In between undergraduate and graduate school, I worked for two years as an astronomer at the Center for Astrophysics | Harvard and Smithsonian (CfA) with Dr. David Latham. TESS, the Transiting Exoplanet Survey Satellite, is a NASA satellite that launched in April 2018. TESS searches for planets using the transit method. The transit method in exoplanet science is where we look for a periodic decrease in the light received from a distant star, due to the planet passing in front of the star relative to Earth. In working on TESS, I contributed to the science team in several ways and grew immensely as a researcher.​​ 

My work on the TESS Mission included:

• Group lead in the planet vetting process  – for which I individually vetted light curves targeted as planet candidates by the analysis pipelines and led weekly group vetting sessions where we decided which targets to alert as planet candidates to the public. 
  

• I ran photometric follow-up observations (~20 nights) of TESS Objects of Interest (TOIs) using the 16” Clay Telescope at Harvard University to observe TOIs in the northern hemisphere. I also led outreach SG1 observing sessions (~10 nights) of TOIs with undergraduate students at the Clay Telescope as a part of the Harvard Observing Project.
  

• I planned and ran spectroscopic follow-up observations of TOIs using TRES on the 1.5 m Tillinghast Reflector at FLWO on Mt.
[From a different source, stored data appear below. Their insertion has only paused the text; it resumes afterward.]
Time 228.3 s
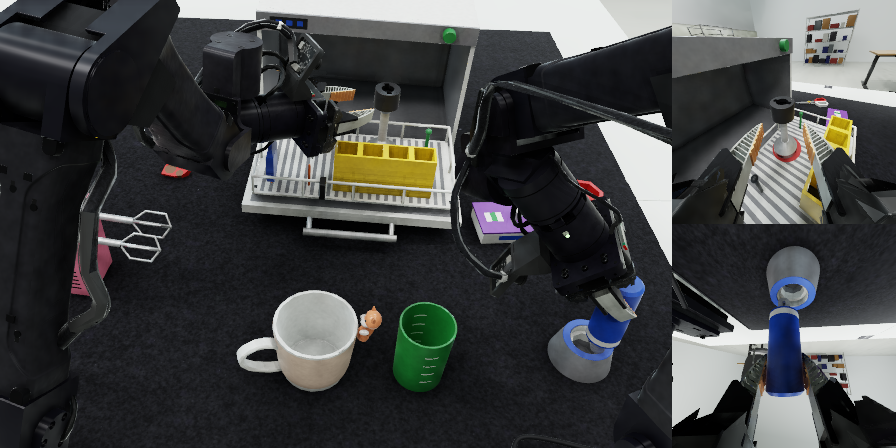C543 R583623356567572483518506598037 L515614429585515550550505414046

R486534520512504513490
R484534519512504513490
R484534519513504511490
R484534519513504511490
Hopkins, AZ.
  

• I ran SPC analysis on TRES spectra of TESS planet candidate host stars to estimate the stellar temperature, metallicity, surface gravity, and rotation – so that candidates for precise radial velocity observations by instruments like HARPS-N can be selected.

• I wrote an MCMC RV code, to help with the RV modeling of TRES spectroscopic observations.

Gravitational Microlensing of the Strongly Lensed Type IA Supernova iPTF16geu

Advisor: Prof. Paul Schechter
Paper: on NASA/ADS // published in MIT Journal of Undergraduate Research

As an undergraduate at MIT, I led an investigation into the micro-lensing of the first discovered, strongly lensed type Ia supernova, iPTF16geu. This system cause commotion when it was discovered, as its standard candle nature plus time delay values, could theoretically lead to a constraint of the Hubble parameter. However, the macro-models published by More et al. 2017 showed significant flux ratio anomolies with the observations of the four images. I constructed a Monte-Carlo simulation, in Python, which showed that the likelihood for micro-lensing to cause these flux ratio anomalies between observations and macro-models was ~3/1000. I then showed that even if the macro-models fit perfectly, the microlensing probability density functions create a probability distribution on the intrinsic brightness with a full width half maximum of 0.73 magnitudes. As such, the error for the standard candle brightness is quite large. This reduces the utility of the standard candle nature of type Ia supernovae. This project led to a first author paper, and cover article, in the MIT Undergraduate Research Journal Fall 2017, which has 30 academic citations (as of September 2023). 

I then built on this work, leading three other micro-lensing projects that took advantage of the code that I had generated, culminating in my senior thesis, entitled “Statistical Analyses of Gravitational Microlensing Probability Densities.”